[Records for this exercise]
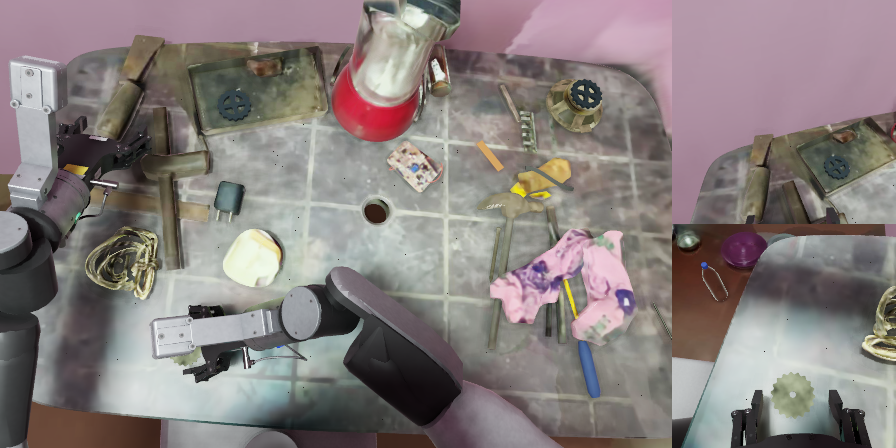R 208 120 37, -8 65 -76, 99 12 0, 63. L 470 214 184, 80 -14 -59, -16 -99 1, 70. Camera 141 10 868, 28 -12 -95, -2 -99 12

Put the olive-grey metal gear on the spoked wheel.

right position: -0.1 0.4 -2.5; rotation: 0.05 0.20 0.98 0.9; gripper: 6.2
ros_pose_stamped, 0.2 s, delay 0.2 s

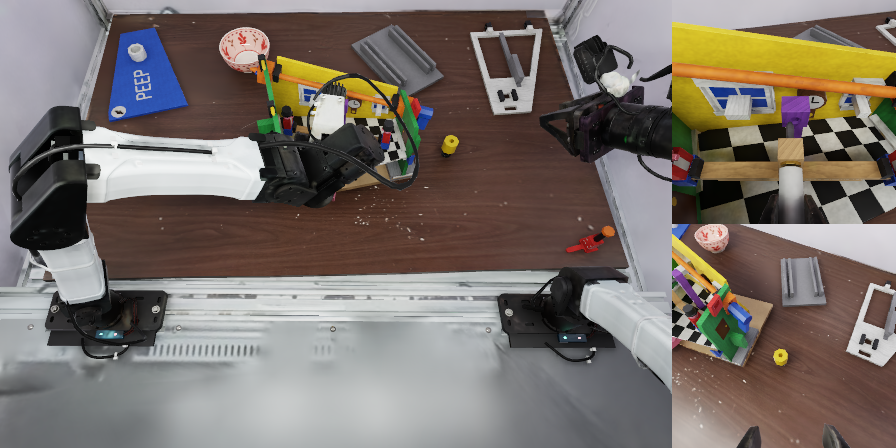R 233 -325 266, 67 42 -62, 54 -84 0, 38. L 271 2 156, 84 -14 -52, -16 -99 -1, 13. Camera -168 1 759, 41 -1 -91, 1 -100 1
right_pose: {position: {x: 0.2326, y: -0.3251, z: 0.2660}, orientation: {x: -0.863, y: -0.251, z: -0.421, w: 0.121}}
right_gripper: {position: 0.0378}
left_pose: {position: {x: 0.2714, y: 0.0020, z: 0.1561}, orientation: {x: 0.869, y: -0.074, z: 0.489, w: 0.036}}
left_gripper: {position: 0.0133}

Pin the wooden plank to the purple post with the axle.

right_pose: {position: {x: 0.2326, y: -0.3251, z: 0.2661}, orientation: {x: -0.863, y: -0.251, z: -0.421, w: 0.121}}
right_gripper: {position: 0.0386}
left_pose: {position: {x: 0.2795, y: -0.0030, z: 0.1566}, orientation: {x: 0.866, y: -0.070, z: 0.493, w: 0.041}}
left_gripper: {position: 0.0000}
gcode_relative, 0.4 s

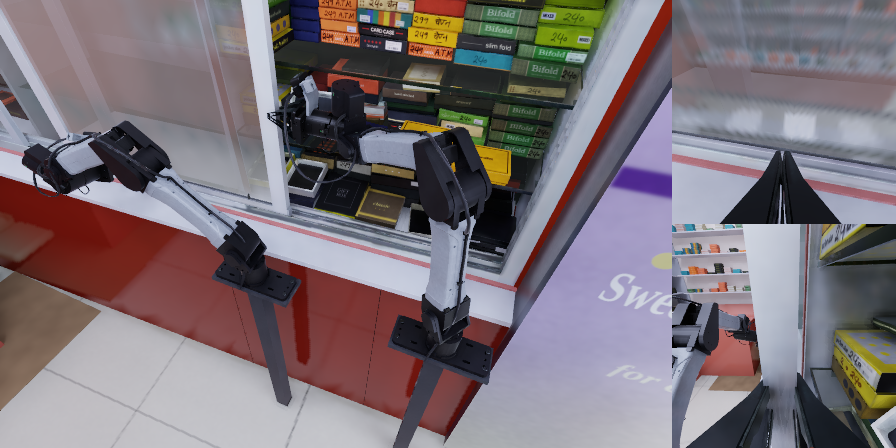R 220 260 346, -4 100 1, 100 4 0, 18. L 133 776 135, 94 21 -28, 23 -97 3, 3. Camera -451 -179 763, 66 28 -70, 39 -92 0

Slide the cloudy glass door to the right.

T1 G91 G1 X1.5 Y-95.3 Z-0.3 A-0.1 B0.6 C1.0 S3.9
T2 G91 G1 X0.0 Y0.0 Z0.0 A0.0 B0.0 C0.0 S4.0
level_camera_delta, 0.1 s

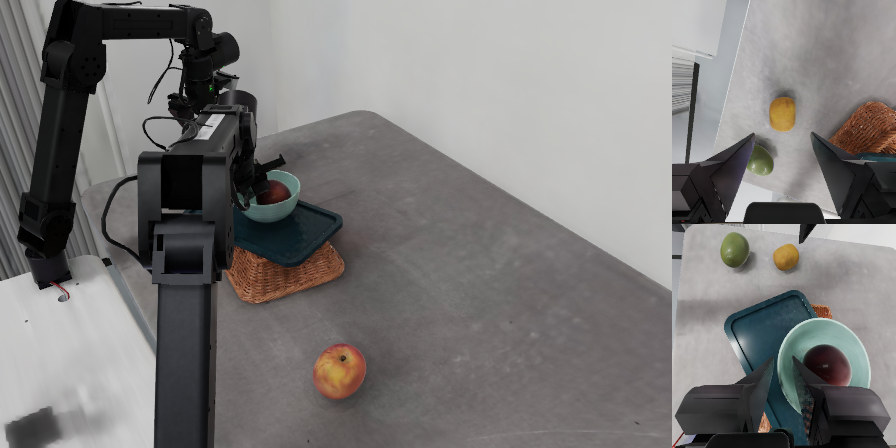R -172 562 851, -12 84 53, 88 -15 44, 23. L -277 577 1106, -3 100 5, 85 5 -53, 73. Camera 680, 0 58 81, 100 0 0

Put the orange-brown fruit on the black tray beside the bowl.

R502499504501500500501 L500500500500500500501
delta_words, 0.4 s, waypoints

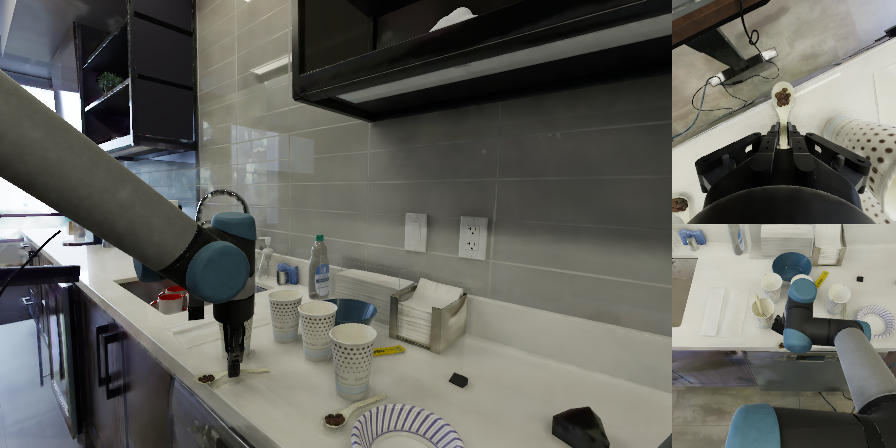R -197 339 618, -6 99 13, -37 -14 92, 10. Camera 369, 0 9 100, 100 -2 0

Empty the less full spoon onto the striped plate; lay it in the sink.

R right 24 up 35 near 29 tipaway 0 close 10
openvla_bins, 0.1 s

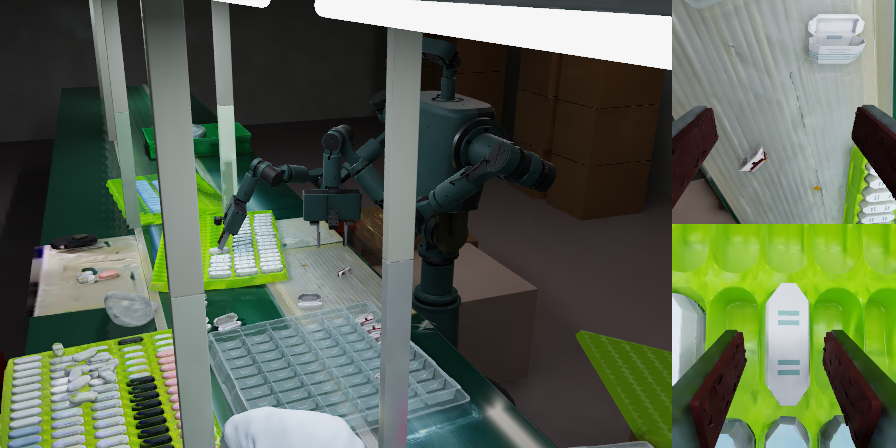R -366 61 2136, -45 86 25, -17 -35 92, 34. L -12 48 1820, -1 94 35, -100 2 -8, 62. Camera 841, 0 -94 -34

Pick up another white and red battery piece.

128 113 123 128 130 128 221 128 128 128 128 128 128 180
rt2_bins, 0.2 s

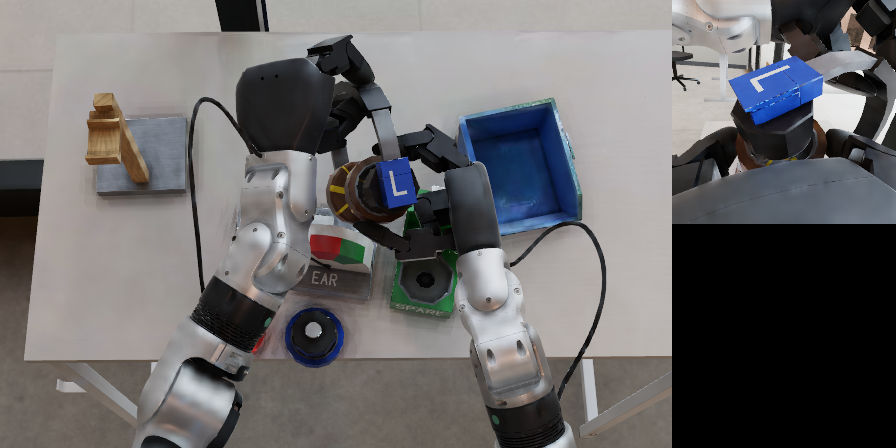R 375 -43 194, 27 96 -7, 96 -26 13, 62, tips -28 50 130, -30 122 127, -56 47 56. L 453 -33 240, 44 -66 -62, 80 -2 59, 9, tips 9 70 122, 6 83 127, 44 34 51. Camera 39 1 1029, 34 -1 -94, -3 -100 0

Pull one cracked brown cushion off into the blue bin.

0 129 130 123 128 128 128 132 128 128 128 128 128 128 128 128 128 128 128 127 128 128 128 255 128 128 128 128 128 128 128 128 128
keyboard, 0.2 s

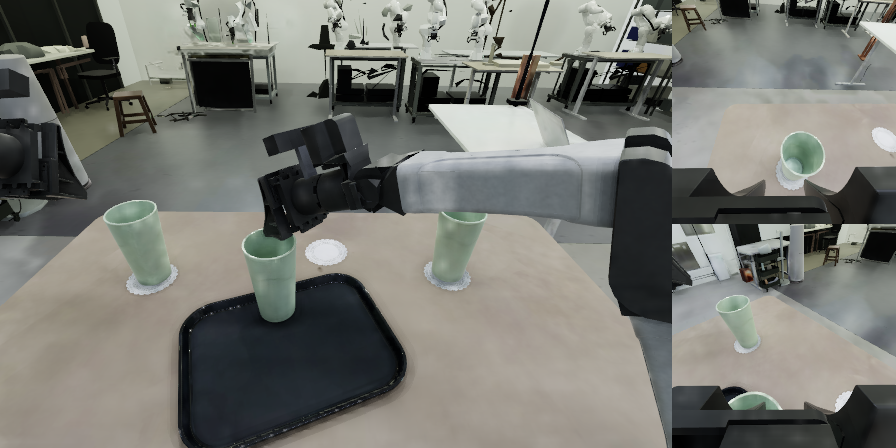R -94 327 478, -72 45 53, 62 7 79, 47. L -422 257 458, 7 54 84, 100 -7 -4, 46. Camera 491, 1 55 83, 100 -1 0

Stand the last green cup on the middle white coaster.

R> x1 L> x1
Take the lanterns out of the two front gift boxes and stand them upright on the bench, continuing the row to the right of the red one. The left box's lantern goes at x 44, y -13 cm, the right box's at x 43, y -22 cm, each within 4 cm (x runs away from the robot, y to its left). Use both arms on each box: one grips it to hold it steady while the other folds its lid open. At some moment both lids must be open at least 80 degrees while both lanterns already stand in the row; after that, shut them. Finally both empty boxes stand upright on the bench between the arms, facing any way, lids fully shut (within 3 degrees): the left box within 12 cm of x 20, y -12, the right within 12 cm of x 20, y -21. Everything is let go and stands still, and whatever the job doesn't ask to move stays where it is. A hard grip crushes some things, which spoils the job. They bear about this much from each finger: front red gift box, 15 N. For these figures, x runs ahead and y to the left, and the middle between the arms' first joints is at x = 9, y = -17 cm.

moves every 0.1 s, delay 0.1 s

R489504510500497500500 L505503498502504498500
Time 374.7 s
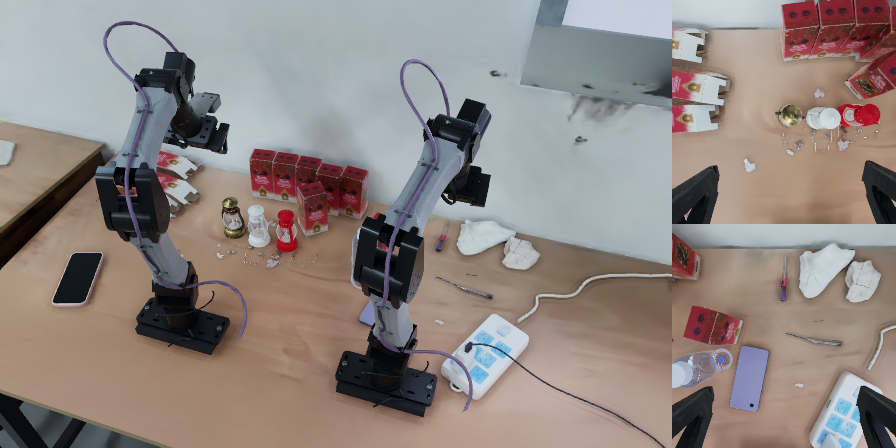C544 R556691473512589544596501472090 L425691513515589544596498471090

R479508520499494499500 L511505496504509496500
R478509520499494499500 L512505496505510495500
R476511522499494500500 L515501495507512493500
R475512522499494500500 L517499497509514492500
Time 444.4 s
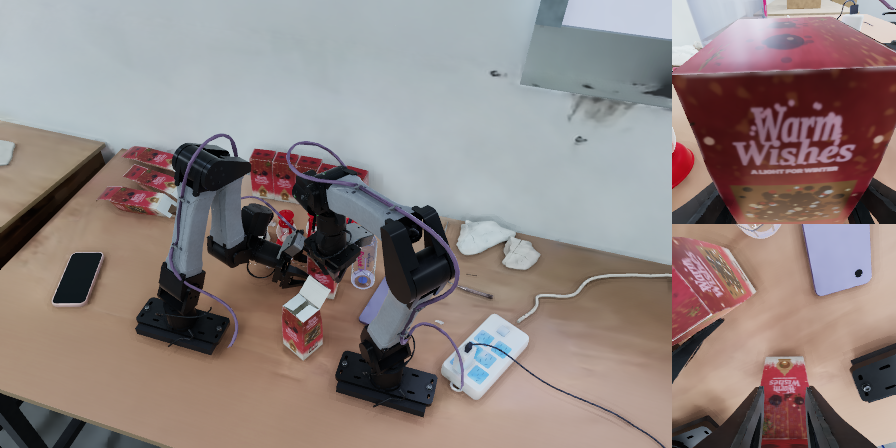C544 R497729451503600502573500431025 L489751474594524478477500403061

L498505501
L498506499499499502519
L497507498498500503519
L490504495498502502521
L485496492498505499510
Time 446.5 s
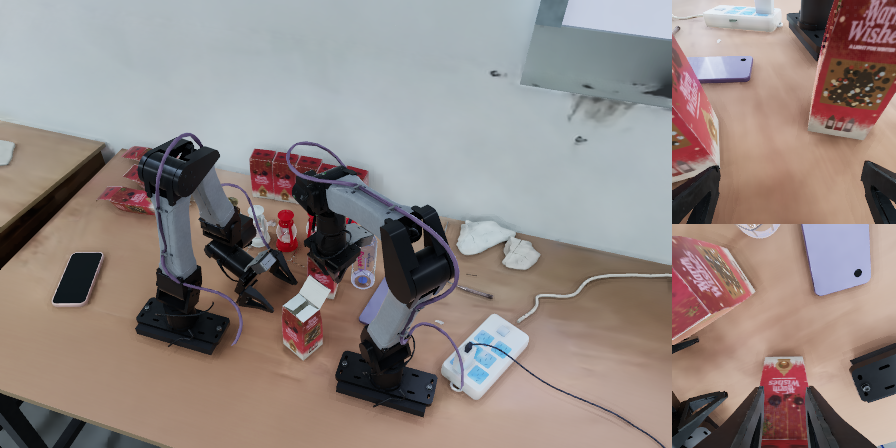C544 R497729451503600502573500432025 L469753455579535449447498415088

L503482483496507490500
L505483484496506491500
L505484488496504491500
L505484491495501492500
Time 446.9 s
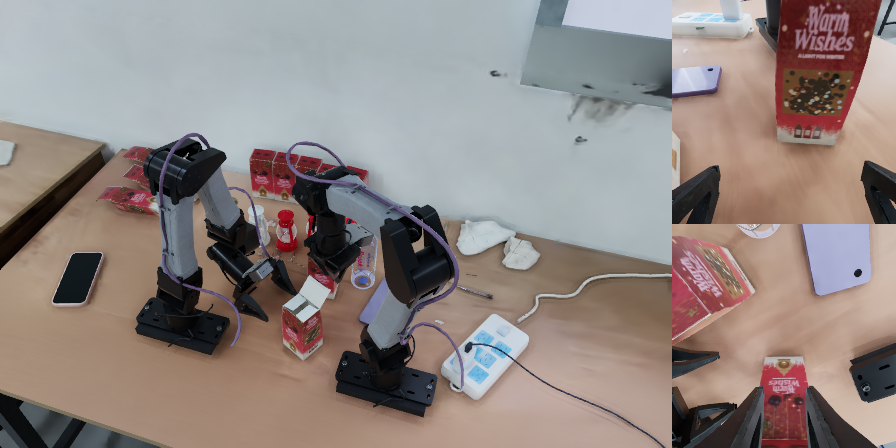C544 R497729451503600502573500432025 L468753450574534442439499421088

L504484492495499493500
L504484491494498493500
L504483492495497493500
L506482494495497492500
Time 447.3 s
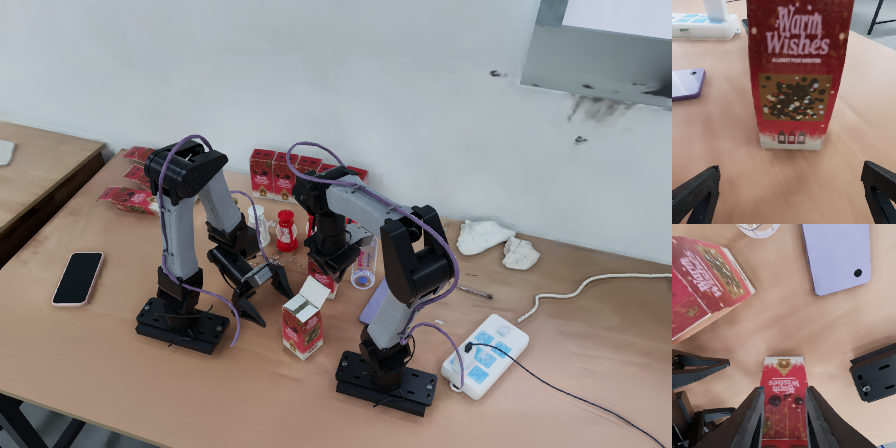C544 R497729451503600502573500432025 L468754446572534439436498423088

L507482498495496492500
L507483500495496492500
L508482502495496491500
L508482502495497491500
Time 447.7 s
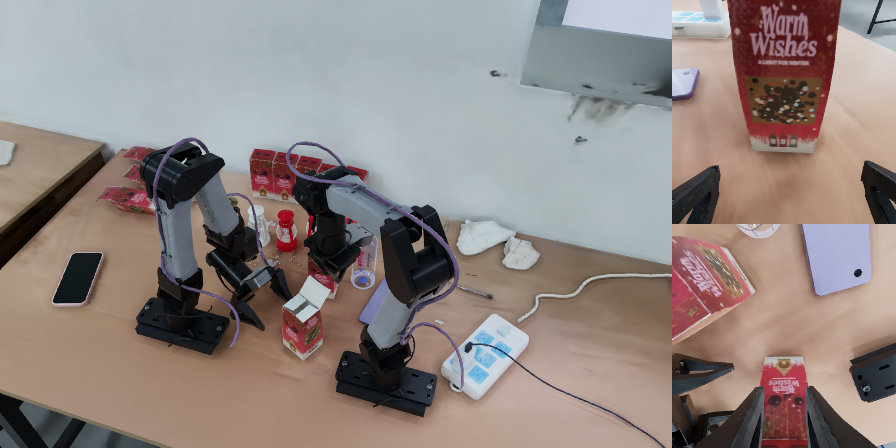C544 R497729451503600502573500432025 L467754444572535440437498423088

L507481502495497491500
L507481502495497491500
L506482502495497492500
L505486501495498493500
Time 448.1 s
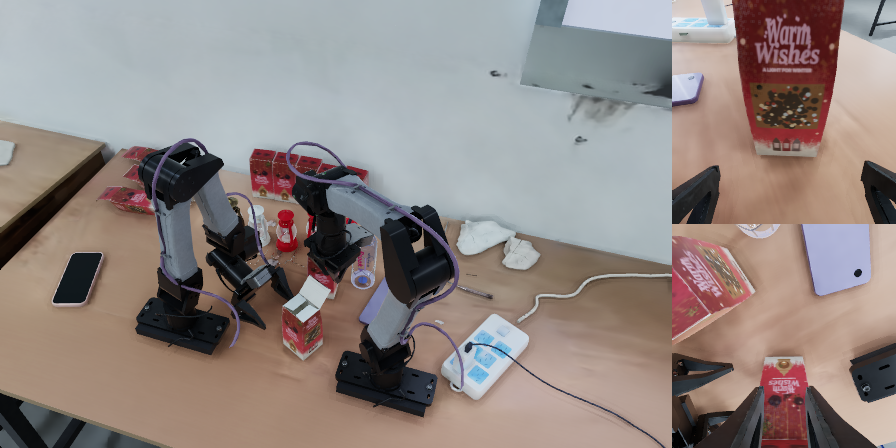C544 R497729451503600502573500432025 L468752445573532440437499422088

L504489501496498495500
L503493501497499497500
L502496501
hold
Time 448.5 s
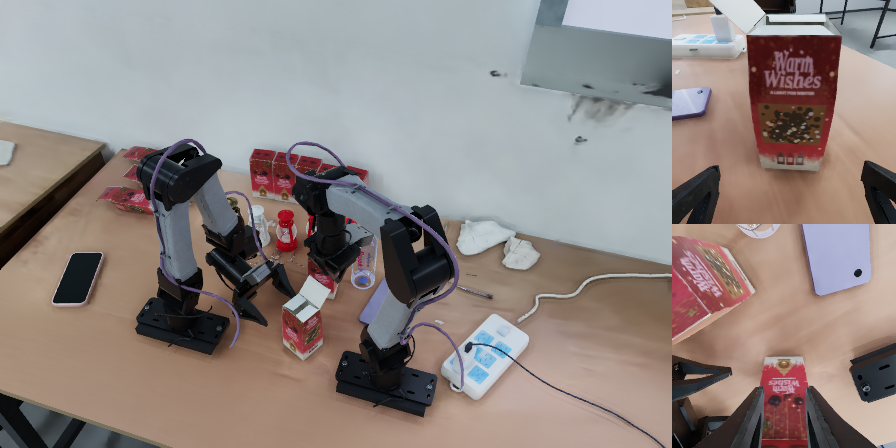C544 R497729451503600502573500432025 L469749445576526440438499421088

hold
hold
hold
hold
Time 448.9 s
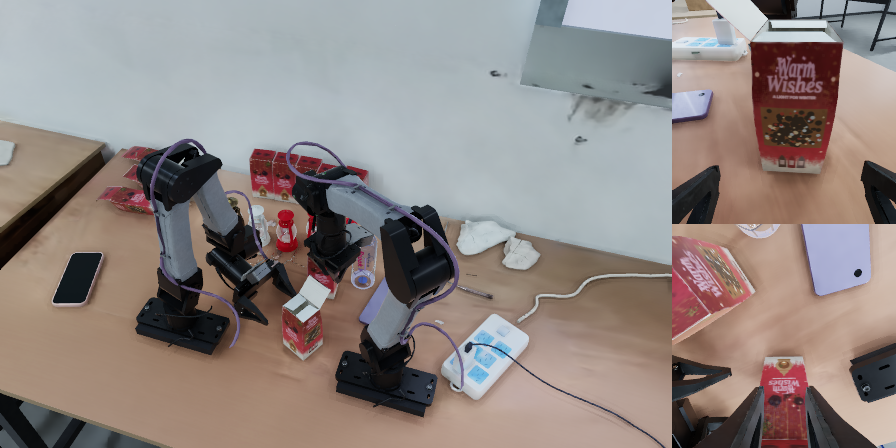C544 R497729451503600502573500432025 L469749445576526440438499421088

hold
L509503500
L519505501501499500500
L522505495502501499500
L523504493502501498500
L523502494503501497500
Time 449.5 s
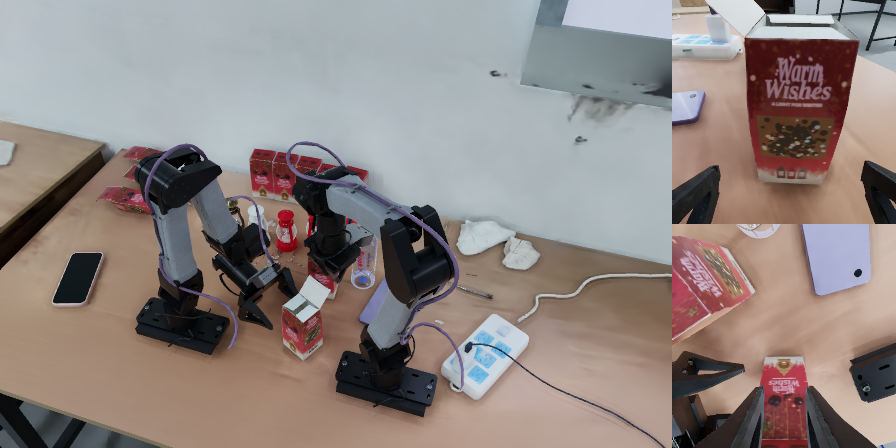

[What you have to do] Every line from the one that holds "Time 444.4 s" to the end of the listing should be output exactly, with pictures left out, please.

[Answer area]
Time 444.4 s
C544 R497729451503600502573500431025 L489751474594524478477500403061

L498505501
L498506499499499502519
L497507498498500503519
L490504495498502502521
L485496492498505499510
Time 446.5 s
C544 R497729451503600502573500432025 L469753455579535449447498415088

L503482483496507490500
L505483484496506491500
L505484488496504491500
L505484491495501492500
Time 446.9 s
C544 R497729451503600502573500432025 L468753450574534442439499421088

L504484492495499493500
L504484491494498493500
L504483492495497493500
L506482494495497492500
Time 447.3 s
C544 R497729451503600502573500432025 L468754446572534439436498423088

L507482498495496492500
L507483500495496492500
L508482502495496491500
L508482502495497491500
Time 447.7 s
C544 R497729451503600502573500432025 L467754444572535440437498423088

L507481502495497491500
L507481502495497491500
L506482502495497492500
L505486501495498493500
Time 448.1 s
C544 R497729451503600502573500432025 L468752445573532440437499422088

L504489501496498495500
L503493501497499497500
L502496501
hold
Time 448.5 s
C544 R497729451503600502573500432025 L469749445576526440438499421088

hold
hold
hold
hold
Time 448.9 s
C544 R497729451503600502573500432025 L469749445576526440438499421088

hold
L509503500
L519505501501499500500
L522505495502501499500
L523504493502501498500
L523502494503501497500
Time 449.5 s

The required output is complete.